3 Hypo-vigilance detection based on video data The state of hypo-vigilance (either related to fatigue or inattention) is detected by the analysis of video data. The required sensor is a camera facing the driver. Three indices are considered as hypo-vigilance signs: yawning, head rotations and eyes closing for more than 1 s.
3.1 Face detection In this paper, we are not focusing on face localization. The face detector should be robust (no error in face localization) and should work in real time. We chose to use the free toolbox MPT [5]. This face detector extracts a squarebounding box around each face in the processed image. The MPT face detector works nearly at 30 frames per second for pictures of size 320 · 200 pixels, which is not the case of other face detectors such as OpenCV [13] for example.
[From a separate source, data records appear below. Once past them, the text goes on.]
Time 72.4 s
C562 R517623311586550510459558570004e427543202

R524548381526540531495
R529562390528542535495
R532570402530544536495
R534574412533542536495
3.2 Head motion analysis Once a bounding box around the driver's face has been detected, head motion such as head rotations, eyes closing and yawning are detected using an algorithm working in a way close to the human visual system. In a first step, a filter coming from the modeling of the human retina is applied. This filter enhances moving contours and cancels static ones. In a second step, the FFT of the filtered image is computed in the log polar domain as a modeling of the process occurring in the primary visual cortex. Details about the proposed method are described in [1, 2]. As a result of retinal filtering, noise and luminance variations are attenuated and moving contours are enhanced. For example on Fig. 2, after retina filter, all the details are visible even in the darkest area of the image Fig. 3.
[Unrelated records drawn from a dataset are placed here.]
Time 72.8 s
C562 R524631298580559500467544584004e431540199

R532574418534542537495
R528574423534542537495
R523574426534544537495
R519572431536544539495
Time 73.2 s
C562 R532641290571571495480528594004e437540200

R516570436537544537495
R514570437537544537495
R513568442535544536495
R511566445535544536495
The modeling of the primary visual cortex consists of a frequency analysis of the spectrum of the retina filters output in each region of interest of the face: global head, eyes area and mouth area only. In order to estimate the rigid head rotations, the proposed method analyses the spectrum of the retina filter output in the log polar domain. It detects head motion events and is able to extract its orientation (see [1, 3]). The main idea is that the spectrum reports high energy only for the moving contours perpendicular to the motion direction. Indeed, the retina filter removes static contours and enhances contours perpendicular to the motion direction. As a result, in the log-polar spectrum, the orientation related to the highest energy also gives the motion direction. For the detection of yawning or eyes closing, same processing is done on each region of interest (each eye and the mouth) [4]. A spectrum analysis is carried out, but this time we are looking for vertical motion only since eyes closure or mouth yawning are related to such a motion.
3.3 Eyes and mouth detection The mouth is supposed to belong to the lower half of the detected bounding box of the face.
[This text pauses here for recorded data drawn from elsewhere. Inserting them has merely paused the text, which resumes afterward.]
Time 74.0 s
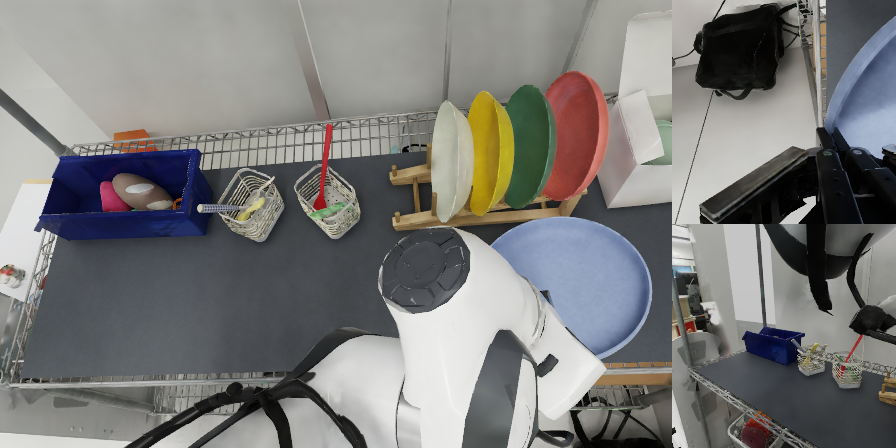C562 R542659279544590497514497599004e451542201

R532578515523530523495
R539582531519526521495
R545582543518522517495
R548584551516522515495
Concerning the eyes, the spectrum analysis in the region of interest is accurate only if each eye is correctly localized. Indeed around the eyes, several vertical or horizontal contours can generate false detection (hair boundary for example). The MPT toolbox proposes an eye detector but it requires too much computing time (frame rate of 22 fps), hence, it has been discarded. We use another solution: eye region is supposed to be the area in which there are the most energized contours in the log-polar domain. Assuming that the eyes are localized in the two upper quarters of the detected face, we use the retina output. The retina output gives the contours in these areas and due to the fact that the eye region (containing iris and eyelid) is the only area in which there are horizontal and vertical contours, the eye detection can be achieved easily. We use two oriented low pass filters: a horizontal low pass filter and a vertical low pass filter and we multiply their response. The maximum answer is obtained in the area with the most horizontal and vertical contours, that is the eye regions. The eye area detection is performed at 30 frames per second. 3.4 Hypo-vigilance alarms generation Several situations are supposed to be a sign of hypo-vigilance: eyes closure detection, mouth yawning detection and global head motion detection.